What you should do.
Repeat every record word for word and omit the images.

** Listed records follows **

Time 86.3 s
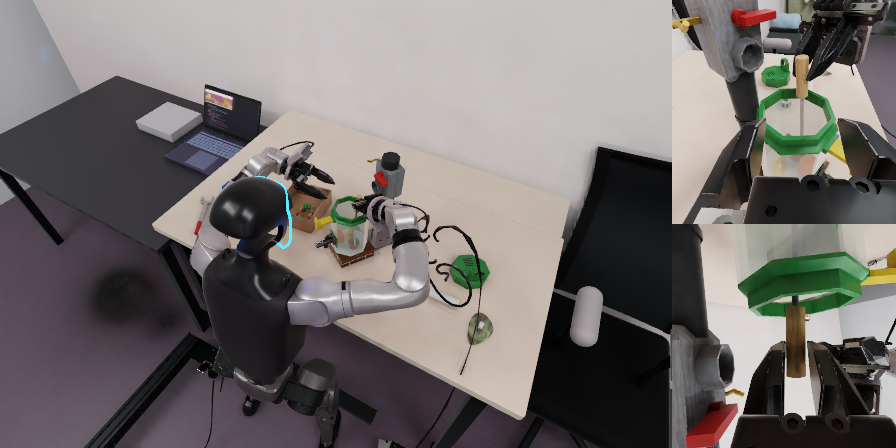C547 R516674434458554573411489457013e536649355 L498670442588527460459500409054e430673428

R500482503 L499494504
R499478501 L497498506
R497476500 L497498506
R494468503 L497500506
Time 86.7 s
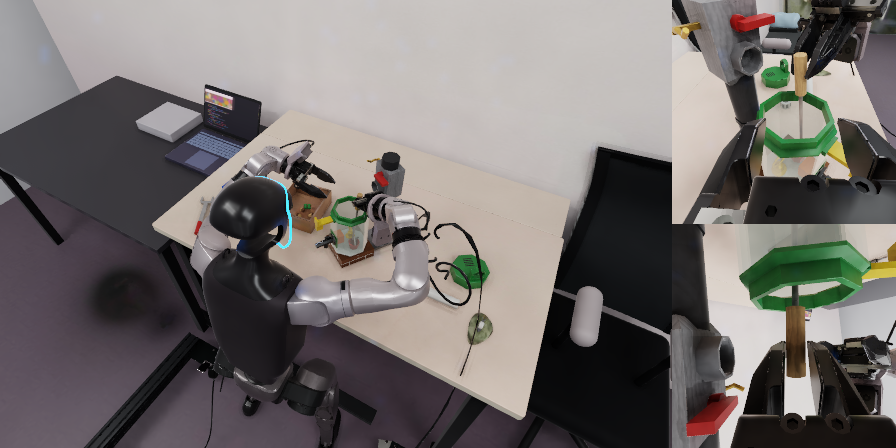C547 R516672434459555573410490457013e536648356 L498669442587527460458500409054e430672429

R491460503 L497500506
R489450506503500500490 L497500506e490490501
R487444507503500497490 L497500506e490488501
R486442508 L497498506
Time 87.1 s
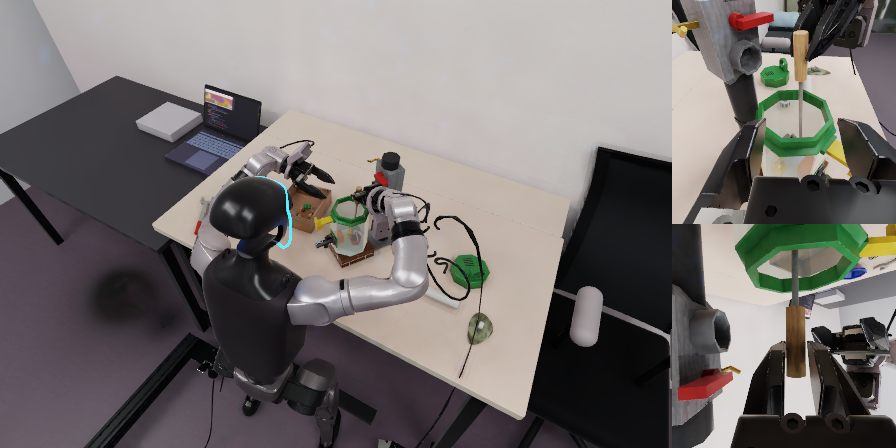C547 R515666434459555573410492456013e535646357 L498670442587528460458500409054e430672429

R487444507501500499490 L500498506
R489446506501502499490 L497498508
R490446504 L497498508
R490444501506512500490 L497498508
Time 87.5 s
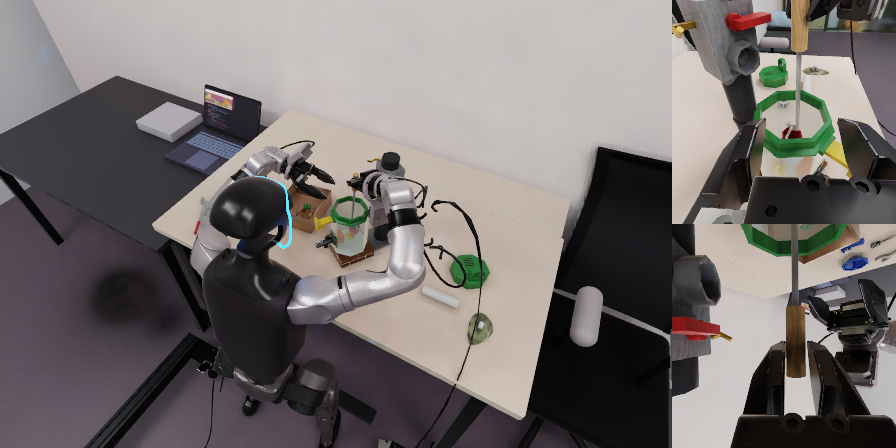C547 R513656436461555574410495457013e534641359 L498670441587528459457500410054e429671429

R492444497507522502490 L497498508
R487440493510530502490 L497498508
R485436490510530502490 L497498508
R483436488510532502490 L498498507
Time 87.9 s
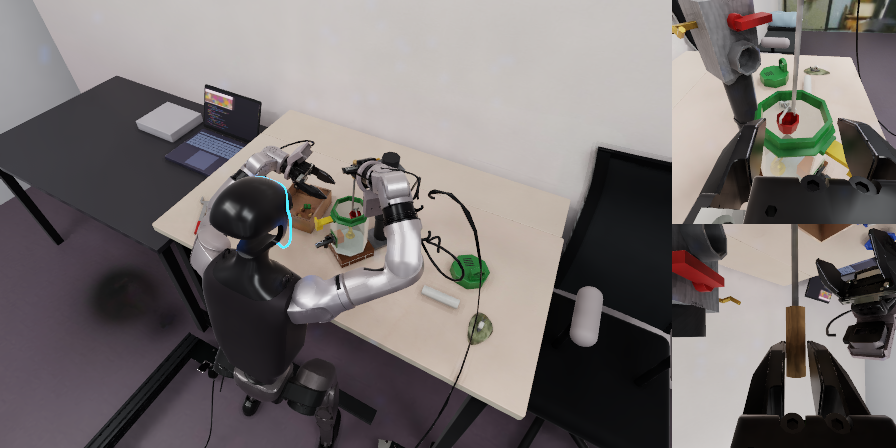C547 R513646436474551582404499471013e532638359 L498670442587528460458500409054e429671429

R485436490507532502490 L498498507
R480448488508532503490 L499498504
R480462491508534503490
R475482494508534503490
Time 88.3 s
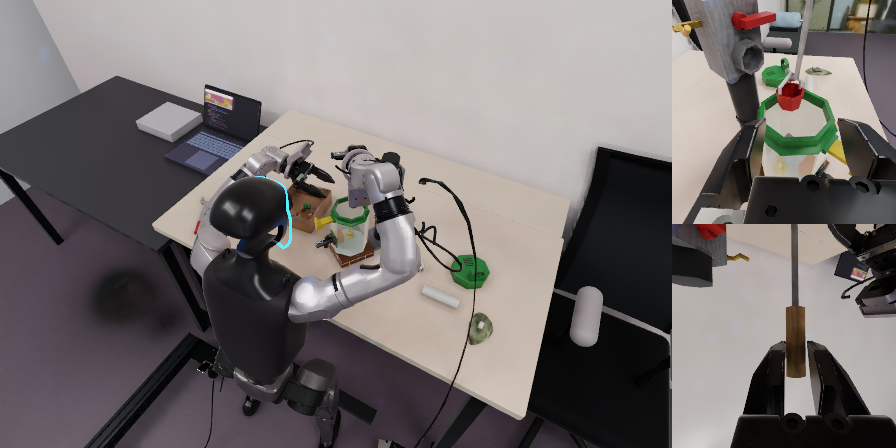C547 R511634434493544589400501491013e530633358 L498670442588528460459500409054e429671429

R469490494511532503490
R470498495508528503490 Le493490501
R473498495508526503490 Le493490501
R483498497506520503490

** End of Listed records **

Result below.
Time 86.3 s
C547 R516674434458554573411489457013e536649355 L498670442588527460459500409054e430673428

R500482503 L499494504
R499478501 L497498506
R497476500 L497498506
R494468503 L497500506
Time 86.7 s
C547 R516672434459555573410490457013e536648356 L498669442587527460458500409054e430672429

R491460503 L497500506
R489450506503500500490 L497500506e490490501
R487444507503500497490 L497500506e490488501
R486442508 L497498506
Time 87.1 s
C547 R515666434459555573410492456013e535646357 L498670442587528460458500409054e430672429

R487444507501500499490 L500498506
R489446506501502499490 L497498508
R490446504 L497498508
R490444501506512500490 L497498508
Time 87.5 s
C547 R513656436461555574410495457013e534641359 L498670441587528459457500410054e429671429

R492444497507522502490 L497498508
R487440493510530502490 L497498508
R485436490510530502490 L497498508
R483436488510532502490 L498498507
Time 87.9 s
C547 R513646436474551582404499471013e532638359 L498670442587528460458500409054e429671429

R485436490507532502490 L498498507
R480448488508532503490 L499498504
R480462491508534503490
R475482494508534503490
Time 88.3 s
C547 R511634434493544589400501491013e530633358 L498670442588528460459500409054e429671429

R469490494511532503490
R470498495508528503490 Le493490501
R473498495508526503490 Le493490501
R483498497506520503490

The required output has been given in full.